NetOwl’s state-of-the-art AI-based Entity Extraction offers the following key capabilities to best address the redaction challenge:

  1. Broad semantic ontology. With over 100 types of entities out of the box, NetOwl offers a broad semantic ontology that goes beyond that of standard named entity extraction and covers the diversity of PII. Individual organizations can determine what set or combination of data types constitute PII and leverage the appropriate NetOwl output accordingly.
  2. Coreference resolution. NetOwl is not only able to identify full names and variants (often called ‘aliases’), but also resolve variants to full names through coreference resolution. Corerefence resolution allows for data masking that preserves readability. For instance, if coreference resolution determines that “John Campbell”, “John”, “J. Campbell”, and “Campbell” all refer to the same person, all 4 variants can be replaced with the same label (e.g., PERSON1).

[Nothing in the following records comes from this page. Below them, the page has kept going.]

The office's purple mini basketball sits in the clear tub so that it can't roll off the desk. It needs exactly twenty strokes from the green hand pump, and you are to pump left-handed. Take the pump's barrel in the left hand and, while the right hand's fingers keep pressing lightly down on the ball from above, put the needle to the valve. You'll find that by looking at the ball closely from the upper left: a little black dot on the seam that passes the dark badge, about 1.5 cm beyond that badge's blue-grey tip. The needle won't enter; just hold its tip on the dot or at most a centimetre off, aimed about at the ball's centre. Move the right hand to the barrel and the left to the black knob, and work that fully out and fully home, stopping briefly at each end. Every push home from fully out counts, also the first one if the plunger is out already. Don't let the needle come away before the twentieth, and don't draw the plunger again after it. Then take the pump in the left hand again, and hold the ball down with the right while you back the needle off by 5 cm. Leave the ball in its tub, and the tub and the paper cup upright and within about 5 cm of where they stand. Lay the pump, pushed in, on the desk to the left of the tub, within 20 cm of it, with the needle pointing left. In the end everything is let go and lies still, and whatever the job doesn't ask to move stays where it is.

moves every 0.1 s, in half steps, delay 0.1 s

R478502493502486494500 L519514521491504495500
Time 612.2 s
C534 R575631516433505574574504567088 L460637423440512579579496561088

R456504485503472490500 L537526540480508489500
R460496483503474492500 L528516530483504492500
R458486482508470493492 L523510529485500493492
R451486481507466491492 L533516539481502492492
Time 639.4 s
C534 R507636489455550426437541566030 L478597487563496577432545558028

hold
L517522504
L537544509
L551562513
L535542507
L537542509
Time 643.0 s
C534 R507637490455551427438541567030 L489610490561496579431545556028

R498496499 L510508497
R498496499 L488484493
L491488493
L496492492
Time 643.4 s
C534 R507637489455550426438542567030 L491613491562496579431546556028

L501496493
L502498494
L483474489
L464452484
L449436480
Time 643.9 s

  3. Robustness. Text data is often imperfect, especially if it consists of casual language like email or unedited text like quick call center notes. It may contain misspellings, inconsistent punctuation or capitalization, partial or ungrammatical sentences, etc. NetOwl has been trained extensively to be robust on a wide range of data sources, from well edited text (e.g., newspaper grade) to social media.
  4. Confidence scores. Depending on how sensitive the data is, a human in the loop may be required for the redaction process. NetOwl’s Entity Extraction outputs confidence scores so that a human reviewer can prioritize the decisions that the system was less confident about.
  5. Native document formats. NetOwl integrates document converters to handle hundreds of native document formats including popular proprietary formats like MS Word, and text-based PDF files.
  6. High throughput. NetOwl is engineered specifically for high-volume processing of multiple different data sources, which is critical in applications where time is of essence like e-Discovery.
  7. Easy integration. NetOwl integrates easily with databases, document and content management systems, portals, and other sources of electronic content. Its REST API supports easy integration into existing document processing workflows.
  8. On premise and in the cloud. For maximum flexibility, NetOwl’s Entity Extraction can be deployed both on premise or in the cloud for horizontal scalability, offering rapid processing of massive amounts of data.

To summarize, NetOwl’s broad entity ontology coupled with its coreference resolution, confidence scores, scalability, and robustness make it a state-of-the-art solution to the redaction challenge, thus safeguarding information privacy.